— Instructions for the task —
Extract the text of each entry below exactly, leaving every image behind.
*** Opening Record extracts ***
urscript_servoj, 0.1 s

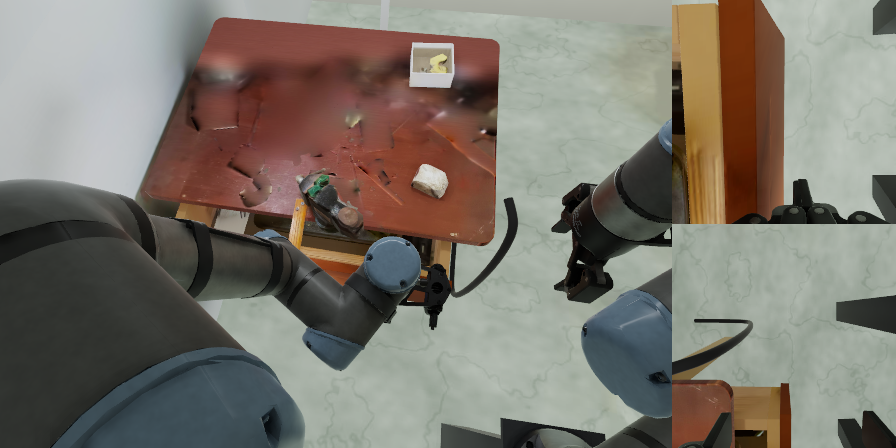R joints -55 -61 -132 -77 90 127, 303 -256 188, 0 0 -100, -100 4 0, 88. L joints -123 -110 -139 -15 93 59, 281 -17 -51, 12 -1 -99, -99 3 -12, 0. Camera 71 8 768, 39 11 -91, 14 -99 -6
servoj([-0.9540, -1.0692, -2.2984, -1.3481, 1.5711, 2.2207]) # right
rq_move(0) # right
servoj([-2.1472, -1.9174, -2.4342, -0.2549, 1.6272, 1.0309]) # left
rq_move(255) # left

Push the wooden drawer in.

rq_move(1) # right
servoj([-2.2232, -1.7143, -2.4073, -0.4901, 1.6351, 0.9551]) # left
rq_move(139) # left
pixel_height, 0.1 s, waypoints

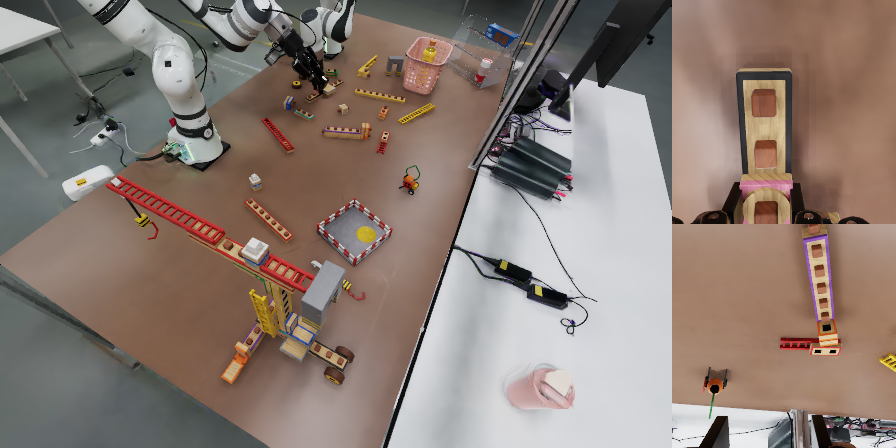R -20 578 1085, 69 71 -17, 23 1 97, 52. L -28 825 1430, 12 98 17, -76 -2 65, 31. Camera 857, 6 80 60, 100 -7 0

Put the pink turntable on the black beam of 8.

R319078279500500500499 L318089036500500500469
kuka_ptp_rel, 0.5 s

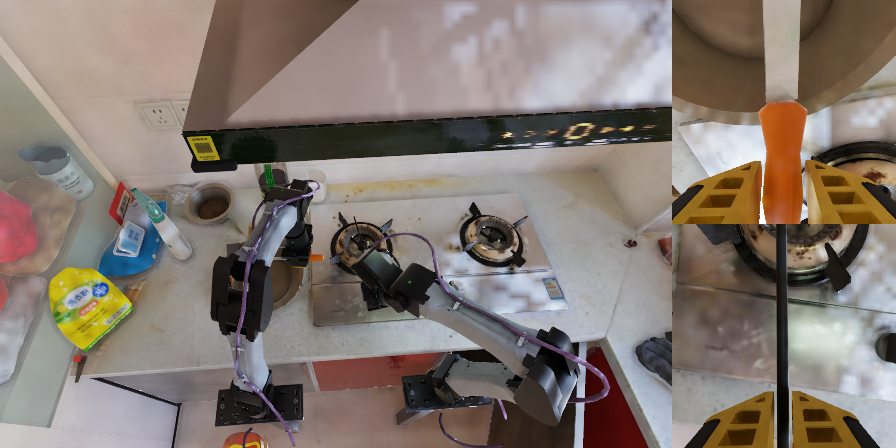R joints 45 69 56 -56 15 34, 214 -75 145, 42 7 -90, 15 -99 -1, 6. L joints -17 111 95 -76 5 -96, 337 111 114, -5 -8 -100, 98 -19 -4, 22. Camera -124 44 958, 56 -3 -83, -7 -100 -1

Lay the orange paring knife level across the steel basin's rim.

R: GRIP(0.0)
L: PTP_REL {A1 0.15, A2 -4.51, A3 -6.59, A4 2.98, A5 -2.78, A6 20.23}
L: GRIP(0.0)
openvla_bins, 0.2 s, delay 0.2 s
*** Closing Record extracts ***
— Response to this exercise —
urscript_servoj, 0.1 s

R joints -55 -61 -132 -77 90 127, 303 -256 188, 0 0 -100, -100 4 0, 88. L joints -123 -110 -139 -15 93 59, 281 -17 -51, 12 -1 -99, -99 3 -12, 0. Camera 71 8 768, 39 11 -91, 14 -99 -6
servoj([-0.9540, -1.0692, -2.2984, -1.3481, 1.5711, 2.2207]) # right
rq_move(0) # right
servoj([-2.1472, -1.9174, -2.4342, -0.2549, 1.6272, 1.0309]) # left
rq_move(255) # left

Push the wooden drawer in.

rq_move(1) # right
servoj([-2.2232, -1.7143, -2.4073, -0.4901, 1.6351, 0.9551]) # left
rq_move(139) # left
pixel_height, 0.1 s, waypoints

R -20 578 1085, 69 71 -17, 23 1 97, 52. L -28 825 1430, 12 98 17, -76 -2 65, 31. Camera 857, 6 80 60, 100 -7 0

Put the pink turntable on the black beam of 8.

R319078279500500500499 L318089036500500500469
kuka_ptp_rel, 0.5 s

R joints 45 69 56 -56 15 34, 214 -75 145, 42 7 -90, 15 -99 -1, 6. L joints -17 111 95 -76 5 -96, 337 111 114, -5 -8 -100, 98 -19 -4, 22. Camera -124 44 958, 56 -3 -83, -7 -100 -1

Lay the orange paring knife level across the steel basin's rim.

R: GRIP(0.0)
L: PTP_REL {A1 0.15, A2 -4.51, A3 -6.59, A4 2.98, A5 -2.78, A6 20.23}
L: GRIP(0.0)
openvla_bins, 0.2 s, delay 0.2 s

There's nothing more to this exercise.